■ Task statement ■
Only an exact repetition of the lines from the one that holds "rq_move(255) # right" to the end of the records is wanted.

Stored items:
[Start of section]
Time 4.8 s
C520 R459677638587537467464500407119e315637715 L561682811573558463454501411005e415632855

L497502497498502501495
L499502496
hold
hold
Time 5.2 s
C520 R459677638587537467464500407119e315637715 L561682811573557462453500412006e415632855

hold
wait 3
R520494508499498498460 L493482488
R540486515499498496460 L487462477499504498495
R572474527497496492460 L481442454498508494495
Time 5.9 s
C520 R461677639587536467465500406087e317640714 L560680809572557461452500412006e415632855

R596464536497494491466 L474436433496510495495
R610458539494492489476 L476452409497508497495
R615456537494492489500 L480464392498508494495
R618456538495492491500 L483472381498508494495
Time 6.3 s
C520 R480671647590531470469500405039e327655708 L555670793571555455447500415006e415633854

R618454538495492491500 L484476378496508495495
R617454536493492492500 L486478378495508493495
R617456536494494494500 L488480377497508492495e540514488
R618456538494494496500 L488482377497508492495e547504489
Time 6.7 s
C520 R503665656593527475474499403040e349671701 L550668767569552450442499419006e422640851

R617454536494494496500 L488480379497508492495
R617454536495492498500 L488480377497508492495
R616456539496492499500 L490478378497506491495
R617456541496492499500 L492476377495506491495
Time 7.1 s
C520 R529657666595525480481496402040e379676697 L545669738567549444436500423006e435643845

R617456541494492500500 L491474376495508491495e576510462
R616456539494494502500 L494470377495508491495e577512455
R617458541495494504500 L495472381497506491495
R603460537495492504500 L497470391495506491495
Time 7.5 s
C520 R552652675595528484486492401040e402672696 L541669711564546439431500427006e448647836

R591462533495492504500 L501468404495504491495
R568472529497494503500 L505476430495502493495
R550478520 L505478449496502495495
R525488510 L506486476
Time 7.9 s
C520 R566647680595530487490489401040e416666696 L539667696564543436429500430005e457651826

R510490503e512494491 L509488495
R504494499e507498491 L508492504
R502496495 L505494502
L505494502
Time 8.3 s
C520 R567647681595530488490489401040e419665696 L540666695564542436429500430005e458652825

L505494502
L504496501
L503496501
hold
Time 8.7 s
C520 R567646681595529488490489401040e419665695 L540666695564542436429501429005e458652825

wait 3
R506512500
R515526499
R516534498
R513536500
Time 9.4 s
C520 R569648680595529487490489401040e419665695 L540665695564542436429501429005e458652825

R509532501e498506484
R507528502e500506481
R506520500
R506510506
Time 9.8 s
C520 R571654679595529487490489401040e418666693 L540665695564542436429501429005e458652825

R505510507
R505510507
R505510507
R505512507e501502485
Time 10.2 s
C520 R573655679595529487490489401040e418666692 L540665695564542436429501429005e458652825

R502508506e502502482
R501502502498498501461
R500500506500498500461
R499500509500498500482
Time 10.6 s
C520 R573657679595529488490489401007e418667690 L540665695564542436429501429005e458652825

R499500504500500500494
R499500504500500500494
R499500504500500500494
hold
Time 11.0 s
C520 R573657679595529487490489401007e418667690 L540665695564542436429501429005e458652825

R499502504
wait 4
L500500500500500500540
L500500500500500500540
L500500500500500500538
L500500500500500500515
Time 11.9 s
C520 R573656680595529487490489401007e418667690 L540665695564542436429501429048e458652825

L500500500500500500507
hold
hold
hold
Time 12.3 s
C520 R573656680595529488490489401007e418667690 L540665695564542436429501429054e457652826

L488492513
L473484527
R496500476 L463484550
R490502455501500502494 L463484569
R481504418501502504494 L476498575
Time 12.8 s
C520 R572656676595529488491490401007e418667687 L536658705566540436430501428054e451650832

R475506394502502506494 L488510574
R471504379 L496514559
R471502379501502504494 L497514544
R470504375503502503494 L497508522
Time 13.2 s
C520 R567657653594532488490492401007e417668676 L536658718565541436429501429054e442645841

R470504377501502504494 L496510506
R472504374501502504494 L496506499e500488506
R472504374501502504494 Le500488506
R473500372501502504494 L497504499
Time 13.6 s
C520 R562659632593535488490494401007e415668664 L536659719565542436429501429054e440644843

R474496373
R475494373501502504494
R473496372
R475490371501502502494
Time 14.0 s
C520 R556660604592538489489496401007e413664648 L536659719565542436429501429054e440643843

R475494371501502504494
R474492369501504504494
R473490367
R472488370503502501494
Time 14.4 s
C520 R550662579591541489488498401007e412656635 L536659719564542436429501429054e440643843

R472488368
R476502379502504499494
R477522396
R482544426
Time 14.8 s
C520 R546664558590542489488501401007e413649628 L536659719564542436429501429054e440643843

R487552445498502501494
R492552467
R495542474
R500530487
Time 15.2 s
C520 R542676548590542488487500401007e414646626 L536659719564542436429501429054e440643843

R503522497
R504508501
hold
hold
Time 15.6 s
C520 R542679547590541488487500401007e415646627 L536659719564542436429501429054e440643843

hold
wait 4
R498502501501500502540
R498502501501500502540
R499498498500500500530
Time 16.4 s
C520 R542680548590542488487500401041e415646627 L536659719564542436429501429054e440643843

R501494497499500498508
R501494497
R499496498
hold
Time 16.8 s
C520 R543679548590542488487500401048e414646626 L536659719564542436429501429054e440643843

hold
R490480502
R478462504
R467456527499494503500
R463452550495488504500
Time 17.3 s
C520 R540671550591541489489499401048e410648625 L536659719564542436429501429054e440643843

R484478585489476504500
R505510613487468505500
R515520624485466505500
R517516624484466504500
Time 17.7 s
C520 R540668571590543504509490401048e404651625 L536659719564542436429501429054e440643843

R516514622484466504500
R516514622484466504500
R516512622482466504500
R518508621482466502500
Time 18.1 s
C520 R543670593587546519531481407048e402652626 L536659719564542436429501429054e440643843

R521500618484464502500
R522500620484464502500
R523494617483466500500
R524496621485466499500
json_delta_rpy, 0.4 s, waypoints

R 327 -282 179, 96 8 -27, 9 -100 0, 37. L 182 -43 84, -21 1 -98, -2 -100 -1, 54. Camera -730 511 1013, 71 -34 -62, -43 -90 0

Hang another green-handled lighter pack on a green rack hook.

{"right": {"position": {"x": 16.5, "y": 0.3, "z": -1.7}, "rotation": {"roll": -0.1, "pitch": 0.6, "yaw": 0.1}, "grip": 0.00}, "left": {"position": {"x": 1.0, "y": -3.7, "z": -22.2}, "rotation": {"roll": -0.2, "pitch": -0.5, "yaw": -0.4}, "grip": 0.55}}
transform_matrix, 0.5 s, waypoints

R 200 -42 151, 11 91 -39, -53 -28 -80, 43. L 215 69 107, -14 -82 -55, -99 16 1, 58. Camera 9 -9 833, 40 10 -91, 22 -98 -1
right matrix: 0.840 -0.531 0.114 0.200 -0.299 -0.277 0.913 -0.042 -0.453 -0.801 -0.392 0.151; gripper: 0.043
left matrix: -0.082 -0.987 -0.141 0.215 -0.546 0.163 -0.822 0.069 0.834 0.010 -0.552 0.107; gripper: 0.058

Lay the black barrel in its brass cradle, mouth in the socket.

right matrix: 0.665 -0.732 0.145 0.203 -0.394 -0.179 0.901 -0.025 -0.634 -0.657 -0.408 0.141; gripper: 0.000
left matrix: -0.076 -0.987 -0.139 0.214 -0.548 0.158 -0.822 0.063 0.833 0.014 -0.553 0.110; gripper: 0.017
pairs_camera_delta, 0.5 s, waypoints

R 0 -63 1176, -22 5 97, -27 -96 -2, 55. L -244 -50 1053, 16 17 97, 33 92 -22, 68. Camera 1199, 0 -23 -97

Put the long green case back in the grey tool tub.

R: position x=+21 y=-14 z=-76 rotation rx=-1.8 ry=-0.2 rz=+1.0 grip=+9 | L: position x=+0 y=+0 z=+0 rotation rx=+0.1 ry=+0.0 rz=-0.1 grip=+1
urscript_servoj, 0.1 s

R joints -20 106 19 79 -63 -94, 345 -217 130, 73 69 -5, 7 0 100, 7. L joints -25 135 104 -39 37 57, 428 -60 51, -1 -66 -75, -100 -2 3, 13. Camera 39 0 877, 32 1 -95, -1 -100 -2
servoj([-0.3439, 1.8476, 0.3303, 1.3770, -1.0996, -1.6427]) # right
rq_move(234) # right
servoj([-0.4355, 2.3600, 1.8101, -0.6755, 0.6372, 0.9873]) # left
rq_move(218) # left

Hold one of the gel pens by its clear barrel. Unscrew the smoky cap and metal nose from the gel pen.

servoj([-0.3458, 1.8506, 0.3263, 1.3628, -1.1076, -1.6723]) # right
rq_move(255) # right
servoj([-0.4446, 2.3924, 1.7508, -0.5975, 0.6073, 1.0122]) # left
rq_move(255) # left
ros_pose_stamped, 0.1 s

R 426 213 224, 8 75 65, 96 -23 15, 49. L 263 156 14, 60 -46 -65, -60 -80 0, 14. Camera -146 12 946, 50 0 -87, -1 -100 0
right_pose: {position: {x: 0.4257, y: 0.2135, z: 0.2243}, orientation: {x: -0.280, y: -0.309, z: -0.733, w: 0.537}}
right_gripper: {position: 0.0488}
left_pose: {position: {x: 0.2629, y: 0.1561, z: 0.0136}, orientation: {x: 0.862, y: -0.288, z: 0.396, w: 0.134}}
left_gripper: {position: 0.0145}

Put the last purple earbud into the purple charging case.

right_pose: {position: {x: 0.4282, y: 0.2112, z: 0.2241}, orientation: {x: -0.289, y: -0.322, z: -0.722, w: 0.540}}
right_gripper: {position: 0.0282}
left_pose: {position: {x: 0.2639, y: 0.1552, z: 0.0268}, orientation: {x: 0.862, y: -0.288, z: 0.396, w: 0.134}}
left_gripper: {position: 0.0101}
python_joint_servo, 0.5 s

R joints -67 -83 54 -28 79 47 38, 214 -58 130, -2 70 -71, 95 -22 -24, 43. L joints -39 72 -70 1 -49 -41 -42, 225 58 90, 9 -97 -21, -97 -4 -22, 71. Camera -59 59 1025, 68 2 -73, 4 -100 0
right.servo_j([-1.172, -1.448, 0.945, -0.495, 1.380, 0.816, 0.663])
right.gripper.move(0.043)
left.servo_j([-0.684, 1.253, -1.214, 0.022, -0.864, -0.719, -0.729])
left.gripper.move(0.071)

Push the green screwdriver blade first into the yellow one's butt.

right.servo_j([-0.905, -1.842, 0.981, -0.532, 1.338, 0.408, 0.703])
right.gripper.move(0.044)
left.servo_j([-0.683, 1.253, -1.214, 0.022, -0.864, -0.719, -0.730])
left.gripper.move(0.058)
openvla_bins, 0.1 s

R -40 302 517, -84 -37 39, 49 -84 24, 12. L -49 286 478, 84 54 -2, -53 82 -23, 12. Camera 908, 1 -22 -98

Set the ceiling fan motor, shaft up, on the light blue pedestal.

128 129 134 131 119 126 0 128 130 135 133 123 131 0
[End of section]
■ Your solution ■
rq_move(255) # right
servoj([-0.4446, 2.3924, 1.7508, -0.5975, 0.6073, 1.0122]) # left
rq_move(255) # left
ros_pose_stamped, 0.1 s

R 426 213 224, 8 75 65, 96 -23 15, 49. L 263 156 14, 60 -46 -65, -60 -80 0, 14. Camera -146 12 946, 50 0 -87, -1 -100 0
right_pose: {position: {x: 0.4257, y: 0.2135, z: 0.2243}, orientation: {x: -0.280, y: -0.309, z: -0.733, w: 0.537}}
right_gripper: {position: 0.0488}
left_pose: {position: {x: 0.2629, y: 0.1561, z: 0.0136}, orientation: {x: 0.862, y: -0.288, z: 0.396, w: 0.134}}
left_gripper: {position: 0.0145}

Put the last purple earbud into the purple charging case.

right_pose: {position: {x: 0.4282, y: 0.2112, z: 0.2241}, orientation: {x: -0.289, y: -0.322, z: -0.722, w: 0.540}}
right_gripper: {position: 0.0282}
left_pose: {position: {x: 0.2639, y: 0.1552, z: 0.0268}, orientation: {x: 0.862, y: -0.288, z: 0.396, w: 0.134}}
left_gripper: {position: 0.0101}
python_joint_servo, 0.5 s

R joints -67 -83 54 -28 79 47 38, 214 -58 130, -2 70 -71, 95 -22 -24, 43. L joints -39 72 -70 1 -49 -41 -42, 225 58 90, 9 -97 -21, -97 -4 -22, 71. Camera -59 59 1025, 68 2 -73, 4 -100 0
right.servo_j([-1.172, -1.448, 0.945, -0.495, 1.380, 0.816, 0.663])
right.gripper.move(0.043)
left.servo_j([-0.684, 1.253, -1.214, 0.022, -0.864, -0.719, -0.729])
left.gripper.move(0.071)

Push the green screwdriver blade first into the yellow one's butt.

right.servo_j([-0.905, -1.842, 0.981, -0.532, 1.338, 0.408, 0.703])
right.gripper.move(0.044)
left.servo_j([-0.683, 1.253, -1.214, 0.022, -0.864, -0.719, -0.730])
left.gripper.move(0.058)
openvla_bins, 0.1 s

R -40 302 517, -84 -37 39, 49 -84 24, 12. L -49 286 478, 84 54 -2, -53 82 -23, 12. Camera 908, 1 -22 -98

Set the ceiling fan motor, shaft up, on the light blue pedestal.

128 129 134 131 119 126 0 128 130 135 133 123 131 0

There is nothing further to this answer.